A large multicentre randomised trial is needed to compare the current standard of care (hypotonic PMS) with (a) isotonic PMS, (b) isotonic PMS at reduced volume, and (c) hypotonic PMS at reduced volume, in children at risk of hyponatraemia. A recent review considers the ethical aspects of such a trial, in which equipoise must be maintained.52 Clearly, it would be unethical to perform a study in which the balance of evidence suggests that one treatment arm is inferior to the other. It would be equally unethical to perform a study in which lack of scientific rigour jeopardises the validity of the findings.52

The morbidity and mortality associated with hypotonic PMS is not disputed, but also underlines the pitfalls of adopting a standard of care without robust evaluation.1–3,8–11,14,52 For the reasons outlined above, we may not assume that isotonic PMS would be superior to the current regimen, nor that isotonic PMS is without potential disadvantages.41,51 A prospective trial to compare the effect of different maintenance fluid regimens on sodium and fluid balance would be both feasible, and ethically acceptable, if serial measurement of sodium and effective data safety monitoring could be ensured. Therefore, until it can be shown that isotonic maintenance fluid is both safe, and effective, in preventing hospital acquired hyponatraemia, calls for widespread change in practice are premature.1,8,9


The morbidity and mortality associated with hospital acquired hyponatraemia should prompt re-evaluation of measured energy expenditure, water loss, and electrolyte needs in hospitalised children. Traditional recommendations for maintenance fluid volume exceed actual requirements and contribute to the development of hyponatraemia in children at risk of non-osmotic ADH production.
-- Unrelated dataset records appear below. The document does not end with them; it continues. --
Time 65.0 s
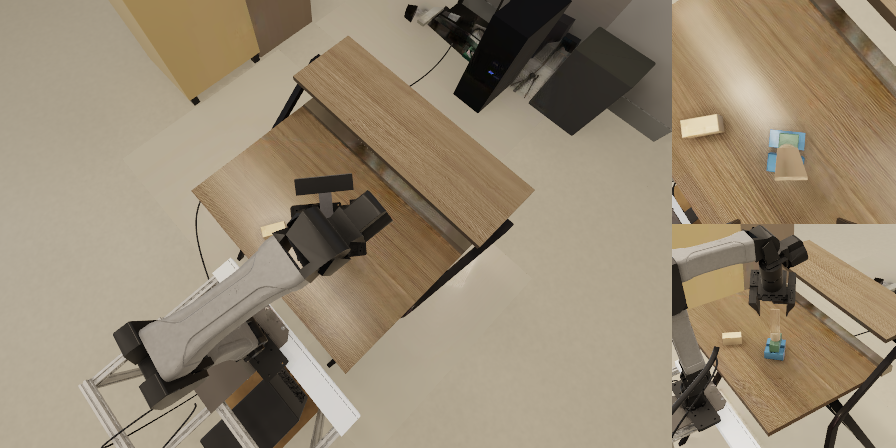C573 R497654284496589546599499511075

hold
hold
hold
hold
Reducing the volume of maintenance fluid may be a more effective prophylactic measure than an increase in sodium content, and a prospective clinical trial should be performed to resolve this issue. Unless the evidence of such a trial were to support the use of isotonic maintenance fluid in children, an injudicious change in clinical practice may not correct the errors of the past 50 years, but compound them.